Entre pase y control de balón le daban a la sinhueso.

—¡Cágate, qué flojo estás hoy, Alvà! —gritó uno, moreno, con el pelo hecho una plasta de brillantina—. Las mujeres —dijo después, pegándole de tijera.

—Vete a tomar por culo —le respondió Alvaro, con su cara huesuda, que parecía machacada, y un cabezón que si un piojo hubiera querido darle la vuelta se habría muerto de viejo. Intentó jugar de fantasía tocando el balón de tacón, pero marró, y el balón rodó lejos hacia el Riccetto y los demás que estaban echados en unos hierbajos.

Agnolo el pelirrojo se levantó y sin prisas les devolvió el balón.

—No se quiere agotar, ya ves —rajó Rocco refiriéndose a Alvaro—, esta noche hay que arrimar el hombro a base de bien.

—Van a por cañerías —dijo Agnolo a los demás.

En aquel momento sonaron en el Ferrobedò y en las otras fábricas de más lejos, por Testaccio, el puerto, San Paolo, las sirenas de las tres. El Riccetto y Marcello se levantaron y sin decir nada a nadie se fueron por Via Ozanam, y con toda la pachorra, bajo aquel solazo, se dieron la caminata hasta el Ponte Bianco para engancharse al 13 o al 28. Habían empezado con el Ferrobedò, habían seguido con los americanos, y ahora iban a por colillas. Es verdad que el Riccetto había trabajado durante algún tiempo: lo habían cogido de mozo en una línea de camionetas de uno de Monteverde Nuovo. Pero luego le había robado al jefe medio talego, y este lo había mandado a tomar vientos. Así que pasaban las tardes sin hacer nada, en Donna Olimpia, en el Monte di Casadio, con los demás chavales que jugaban en el pequeño mogote tostado por el sol, y más tarde con las mujeres que venían a tender la ropa en la hierba requemada. O bien iban a jugar al balón allí mismo en el descampado entre los Grattacieli y el Monte di Splendore, entre cientos de críos que jugaban en los patios invadidos por el sol, en los prados resecos, por Via Ozanam o Via Donna Olimpia, frente a las escuelas elementales Franceschi llenas de refugiados y de desahuciados.
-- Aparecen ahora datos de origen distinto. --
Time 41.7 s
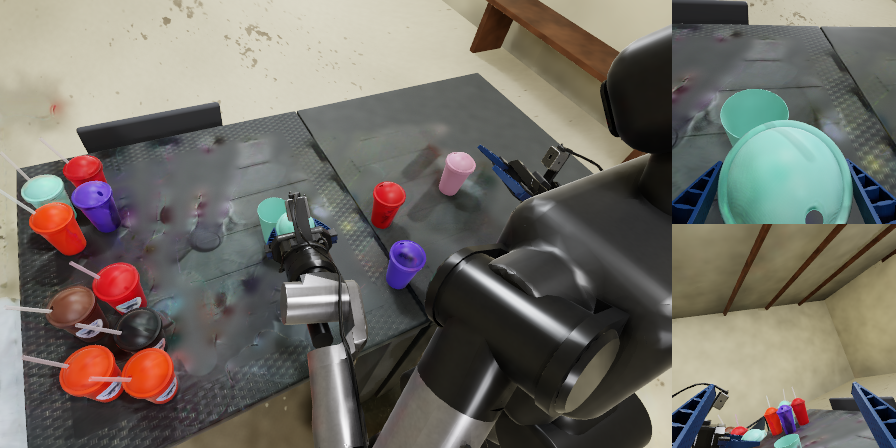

Ponte Garibaldi, cuando el Riccetto y Marcello llegaron descolgándose de los topes, estaba vacío bajo la solanera; pero, bajo los pilones, el Ciriola hervía de bañistas. El Riccetto y Marcello, solos en todo el puente, con el papo en la baranda de hierro al rojo, estuvieron un rato mirando a los tiberinos que tomaban el sol sobre la plataforma, o jugaban a las cartas, o pescaban a volantín. Luego, después de discutir un poco sobre el itinerario, volvieron a engancharse al viejo tranvía medio vacío que crujiendo y carraspeando iba hacia San Paolo. En la estación de Ostia se pararon, y a cuatro patas entre las mesas de los bares, por el quiosco de periódicos y los tenderetes, o en los accesos a las taquillas, se pusieron a recoger puchos. Pero ya se habían hartado; el aire les faltaba, de calor, y menos mal que había una ligera brisa que venía del mar.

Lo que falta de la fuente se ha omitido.